OV-NeRF: Open-vocabulary Neural Radiance Fields with Vision and Language Foundation Models for 3D Semantic Understanding

The development of Neural Radiance Fields (NeRFs) has provided a potent representation for encapsulating the geometric and appearance characteristics of 3D scenes. Enhancing the capabilities of NeRFs in open-vocabulary 3D semantic perception tasks has been a recent focus. However, current methods that extract semantics directly from Contrastive Language-Image Pretraining (CLIP) for semantic field learning encounter difficulties due to noisy and view-inconsistent semantics provided by CLIP. To tackle these limitations, we propose OV-NeRF, which exploits the potential of pre-trained vision and language foundation models to enhance semantic field learning through proposed single-view and cross-view strategies. First, from the single-view perspective, we introduce Region Semantic Ranking (RSR) regularization by leveraging 2D mask proposals derived from SAM to rectify the noisy semantics of each training view, facilitating accurate semantic field learning. Second, from the cross-view perspective, we propose a Cross-view Self-enhancement (CSE) strategy to address the challenge raised by view-inconsistent semantics. Rather than invariably utilizing the 2D inconsistent semantics from CLIP, CSE leverages the 3D consistent semantics generated from the well-trained semantic field itself for semantic field training, aiming to reduce ambiguity and enhance overall semantic consistency across different views. Extensive experiments validate our OV-NeRF outperforms current state-of-the-art methods, achieving a significant improvement of 20.31% and 18.42% in mIoU metric on Replica and Scannet, respectively. Furthermore, our approach exhibits consistent superior results across various CLIP configurations, further verifying its robustness.

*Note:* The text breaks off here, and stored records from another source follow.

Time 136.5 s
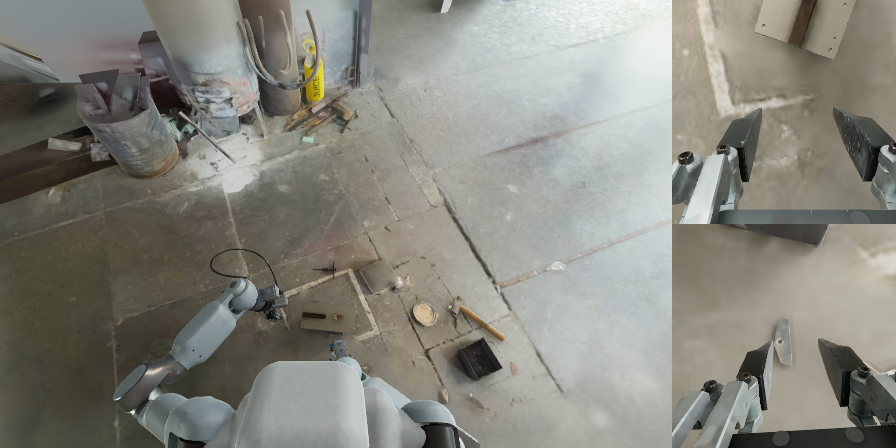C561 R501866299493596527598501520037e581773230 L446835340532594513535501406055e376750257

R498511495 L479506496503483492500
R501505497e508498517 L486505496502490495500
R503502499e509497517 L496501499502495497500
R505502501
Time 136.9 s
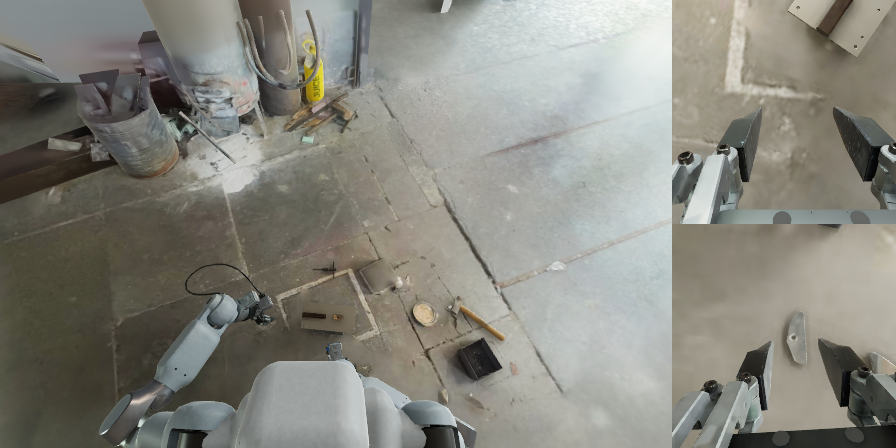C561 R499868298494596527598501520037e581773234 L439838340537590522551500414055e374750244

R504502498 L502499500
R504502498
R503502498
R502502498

翻译：神经辐射场（NeRFs）的发展为封装三维场景的几何与外观特征提供了强有力的表征。提升NeRFs在开放词汇三维语义感知任务中的能力是近年来的关注焦点。然而，当前直接利用对比语言-图像预训练（CLIP）提取语义以进行语义场学习的方法，因CLIP提供的高噪声和视角不一致语义而面临困境。为解决这些局限性，我们提出OV-NeRF，通过设计的单视角与跨视角策略，挖掘预训练视觉与语言基础模型的潜力以增强语义场学习。首先，在单视角层面，我们引入区域语义排序（RSR）正则化，利用SAM生成的二维掩码提议修正各训练视角的噪声语义，促进精准语义场学习。其次，在跨视角层面，我们提出跨视角自增强（CSE）策略应对视角不一致语义带来的挑战。CSE并非始终沿用CLIP提供的二维不一致语义，而是利用已良好训练的语义场自身生成的三维一致语义进行语义场训练，旨在降低歧义性并增强不同视角间的整体语义一致性。大量实验验证了OV-NeRF性能超越当前最先进方法，在Replica和ScanNet数据集上mIoU指标分别提升20.31%和18.42%。此外，本方法在不同CLIP配置下均展现出持续优越的性能，进一步验证了其鲁棒性。